StatefulSet Fundamentals

StatefulSets introduce several core concepts that differentiate them from Deployments. First, pod naming follows a predictable pattern: <statefulset-name>-<ordinal>. If you create a StatefulSet named postgres with 3 replicas, you get pods named postgres-0, postgres-1, and postgres-2. These names are stable across rescheduling.

Second, StatefulSets require a headless service (a service with clusterIP: None) to provide network identity. This service creates DNS records for each pod, allowing direct addressing of individual pods rather than load-balancing across all replicas.

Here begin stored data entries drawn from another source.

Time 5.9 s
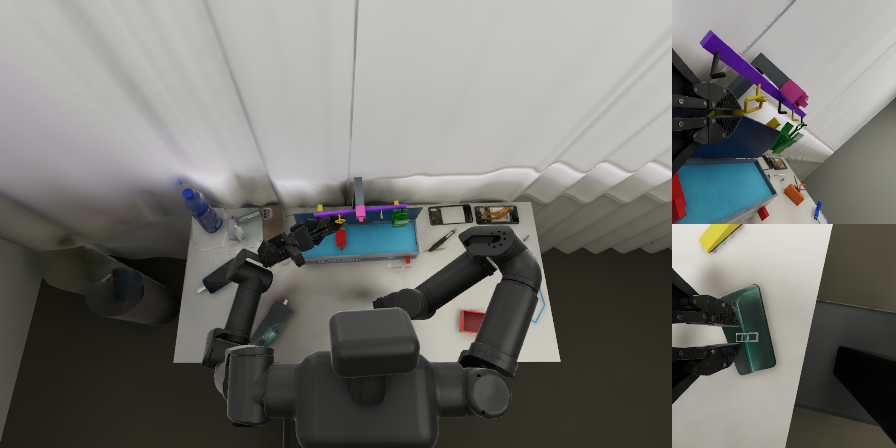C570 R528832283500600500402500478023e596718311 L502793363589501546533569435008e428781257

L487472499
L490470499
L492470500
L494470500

Third, volumeClaimTemplates automatically create PersistentVolumeClaims for each pod. Unlike Deployments where you’d manually create PVCs and somehow map them to pods, StatefulSets handle this automatically.

Here’s a basic StatefulSet manifest:

apiVersion: v1
kind: Service
metadata:
  name: nginx-headless
spec:
  clusterIP: None
  selector:
    app: nginx
  ports:
  - port: 80
    name: web
---
apiVersion: apps/v1
kind: StatefulSet
metadata:
  name: nginx
spec:
  serviceName: nginx-headless
  replicas: 3
  selector:
    matchLabels:
      app: nginx
  template:
    metadata:
      labels:
        app: nginx
    spec:
      containers:
      - name: nginx
        image: nginx:1.21
        ports:
        - containerPort: 80
          name: web
        volumeMounts:
        - name: data
          mountPath: /usr/share/nginx/html
  volumeClaimTemplates:
  - metadata:
      name: data
    spec:
      accessModes: [ "ReadWriteOnce" ]
      resources:
        requests:
          storage: 1Gi

This creates three nginx pods with stable names and dedicated storage. The headless service enables DNS-based discovery of individual pods.

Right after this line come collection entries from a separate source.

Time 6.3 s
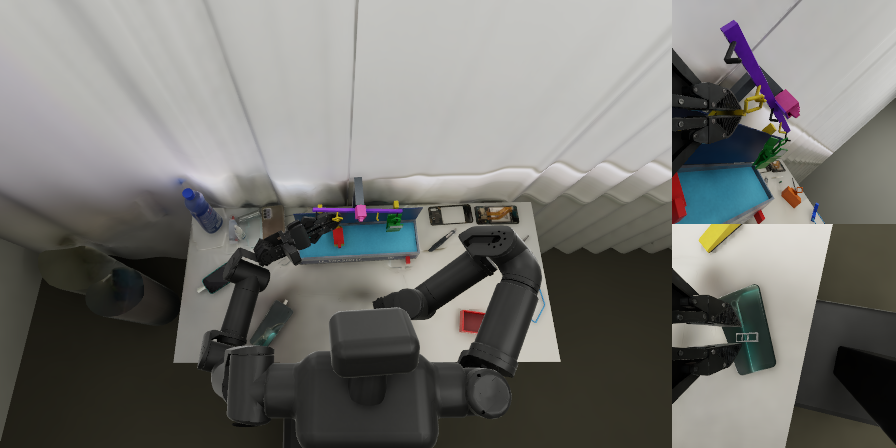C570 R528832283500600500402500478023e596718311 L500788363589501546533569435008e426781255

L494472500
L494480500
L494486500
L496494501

Persistent Storage with StatefulSets

The volumeClaimTemplates section is where StatefulSets shine. When you define a volumeClaimTemplate, Kubernetes automatically creates a PVC for each pod. If you have 3 replicas, you get 3 PVCs named data-nginx-0, data-nginx-1, and data-nginx-2.

Critically, these PVCs persist even when you delete the StatefulSet. This is intentional—your data outlives the application. If you delete the StatefulSet and recreate it, the pods reconnect to their existing PVCs. To actually delete the data, you must manually delete the PVCs.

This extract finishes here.